One of us with Gebauer-Fuelnegg 1 has previously reported on the appearance of a physiologically active substance in the blood and lymph of dogs during anaphylactic shock and on the basis of a pharmacological and chemical study 2 concluded that the active substance was apparently histamine. It was noted in this study that this active substance may be only temporarily detectable and it was concluded that it disappeared rapidly from the blood as it circulates. Various workers have noted the inactivation or detoxication of histamine in intact animals, organ perfusions, etc. (see Best and McHenry 3 , 4 for discussion and literature).
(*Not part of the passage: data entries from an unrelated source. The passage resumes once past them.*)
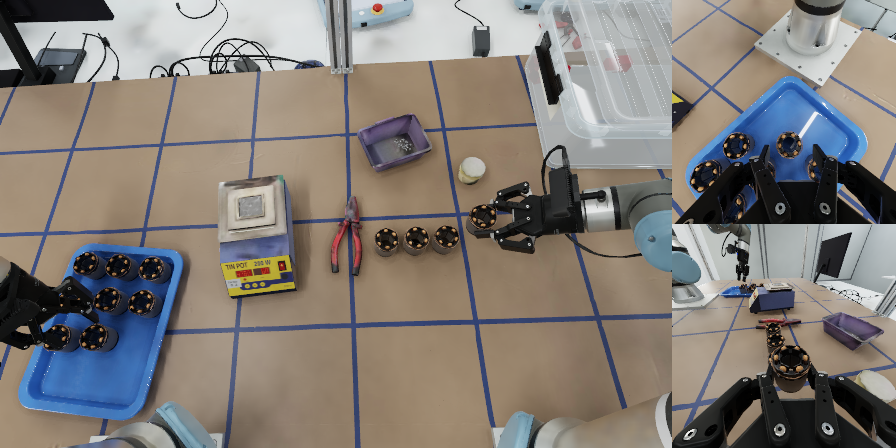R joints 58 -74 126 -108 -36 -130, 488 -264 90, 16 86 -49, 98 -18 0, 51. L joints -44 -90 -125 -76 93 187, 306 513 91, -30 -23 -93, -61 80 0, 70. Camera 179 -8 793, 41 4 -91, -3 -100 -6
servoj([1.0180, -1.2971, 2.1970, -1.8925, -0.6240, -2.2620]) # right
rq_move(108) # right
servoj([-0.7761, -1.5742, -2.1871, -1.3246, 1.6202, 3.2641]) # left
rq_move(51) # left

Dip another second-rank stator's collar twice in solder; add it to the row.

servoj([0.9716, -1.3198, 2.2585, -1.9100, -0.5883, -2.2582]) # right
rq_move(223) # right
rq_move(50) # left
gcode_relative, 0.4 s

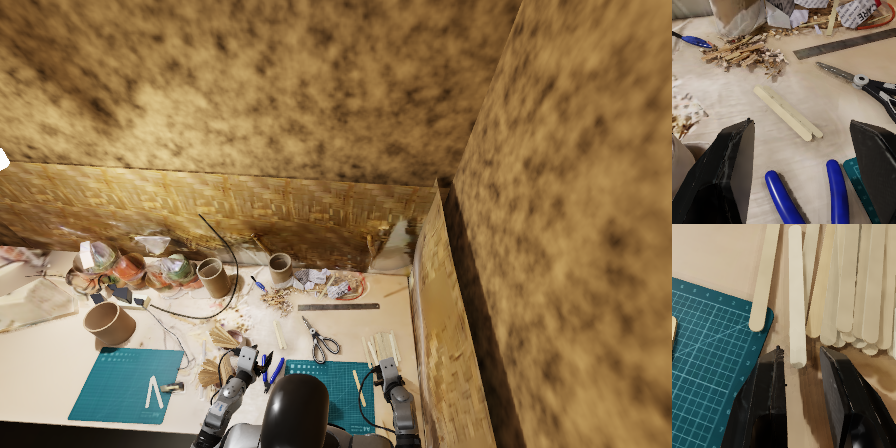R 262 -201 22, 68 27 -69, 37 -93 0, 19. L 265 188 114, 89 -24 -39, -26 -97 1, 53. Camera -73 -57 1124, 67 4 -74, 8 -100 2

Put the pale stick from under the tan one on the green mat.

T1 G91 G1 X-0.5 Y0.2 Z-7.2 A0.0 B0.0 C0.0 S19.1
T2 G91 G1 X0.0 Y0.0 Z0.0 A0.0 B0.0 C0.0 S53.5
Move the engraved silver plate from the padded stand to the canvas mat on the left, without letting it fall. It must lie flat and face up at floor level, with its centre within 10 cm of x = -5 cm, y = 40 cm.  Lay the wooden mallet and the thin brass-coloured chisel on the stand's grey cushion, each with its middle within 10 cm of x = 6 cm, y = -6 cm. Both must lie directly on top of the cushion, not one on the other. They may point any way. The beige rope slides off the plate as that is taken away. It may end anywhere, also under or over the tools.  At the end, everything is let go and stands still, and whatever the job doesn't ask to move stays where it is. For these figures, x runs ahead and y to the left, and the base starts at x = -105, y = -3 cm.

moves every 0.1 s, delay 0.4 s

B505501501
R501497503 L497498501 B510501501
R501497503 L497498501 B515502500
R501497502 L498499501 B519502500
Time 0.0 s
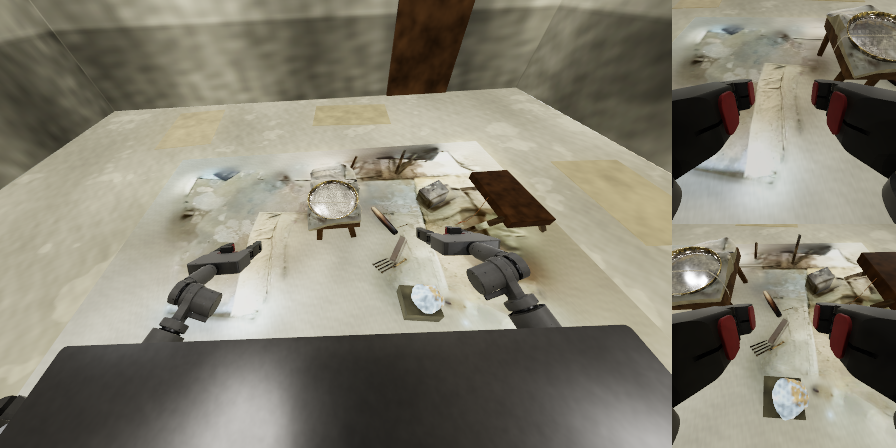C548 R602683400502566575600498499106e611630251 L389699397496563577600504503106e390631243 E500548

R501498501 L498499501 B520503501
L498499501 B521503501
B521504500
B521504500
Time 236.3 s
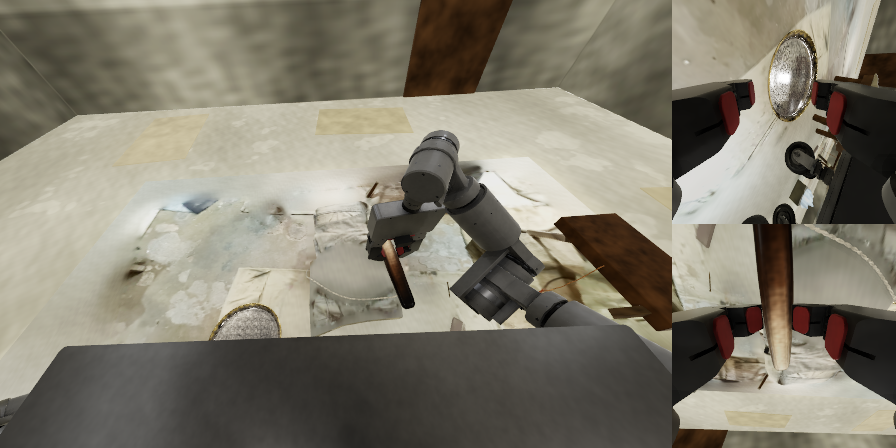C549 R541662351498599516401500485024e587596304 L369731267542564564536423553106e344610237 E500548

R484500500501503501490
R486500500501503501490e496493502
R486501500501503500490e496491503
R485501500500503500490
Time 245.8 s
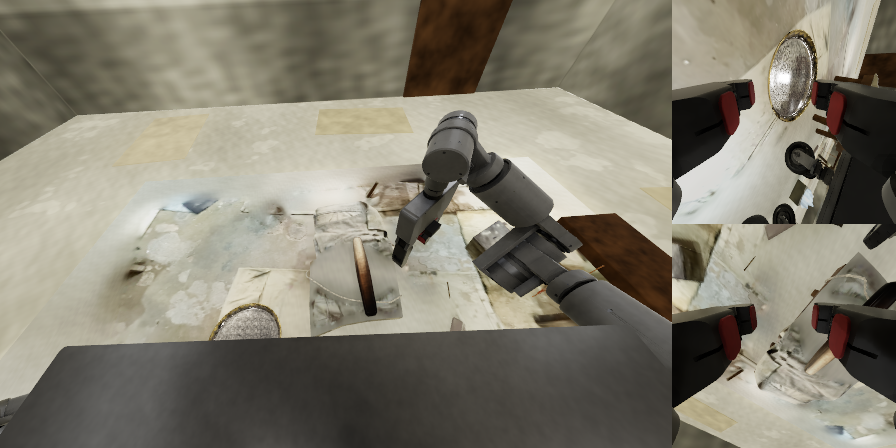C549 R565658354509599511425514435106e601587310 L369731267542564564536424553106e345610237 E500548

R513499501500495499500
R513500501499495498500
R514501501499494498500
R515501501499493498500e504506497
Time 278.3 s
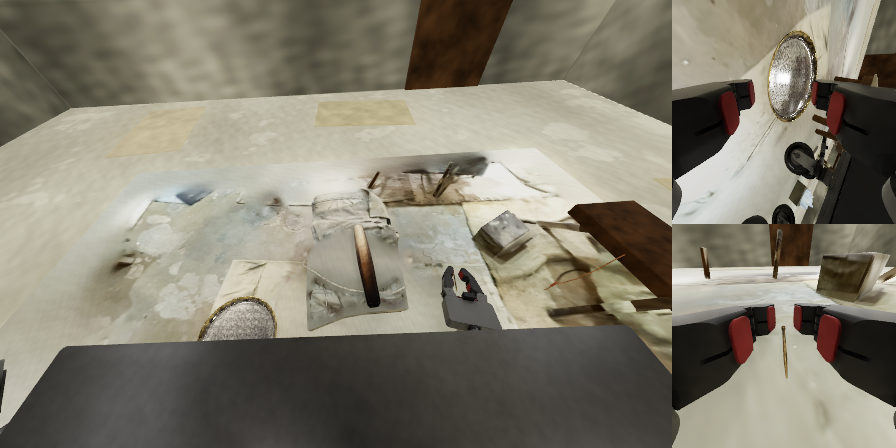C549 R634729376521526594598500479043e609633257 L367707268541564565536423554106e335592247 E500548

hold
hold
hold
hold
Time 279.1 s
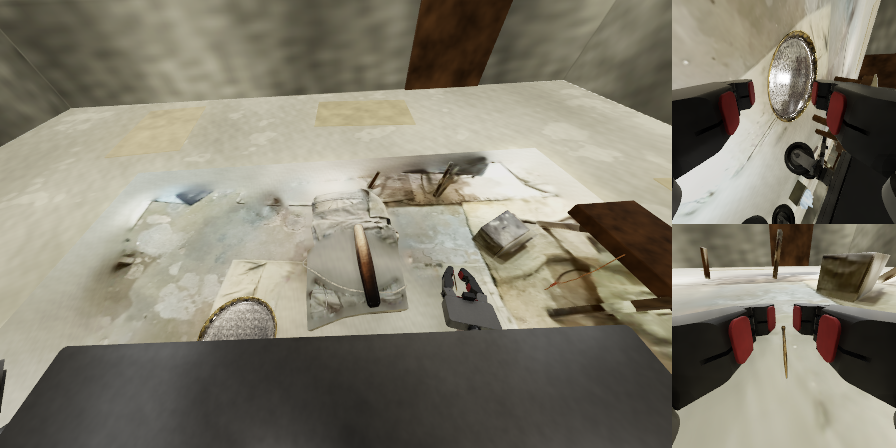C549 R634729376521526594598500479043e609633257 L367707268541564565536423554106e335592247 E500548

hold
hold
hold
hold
None of these studies, however, provide the necessary data to enable us to compare the fate of intravenously injected histamine with that liberated during shock. We were interested, therefore, in inducing shock of varying degrees of severity by intravenous injection of histamine at different dosage levels into dogs and of studying the blood and thoracic duct lymph for its presence and disappearance and of correlating these findings with our observations in anaphylactic shock. Dogs were anesthetized with ether and sodium barbital and freshly prepared solutions of histamine acid phosphate (1-500) injected into the femoral vein. Samples of blood and thoracic duct lymph were collected at various time intervals thereafter. These samples were kept from clotting by means of heparin, the bloods in addition were centrifuged to obtain the plasma, and then assayed for their histamine activity by intravenous injection into cats (under ether or ether and barbital anesthesia and after the preliminary administration of atropine). The essential data of these experiments are outlined in Table I. The degree of sensitivity of the cats used was always such that samples of blood or lymph recorded as negative contained a concentration of histamine less than 1-200,000. It is therefore apparent that injected histamine disappears very rapidly from the blood stream.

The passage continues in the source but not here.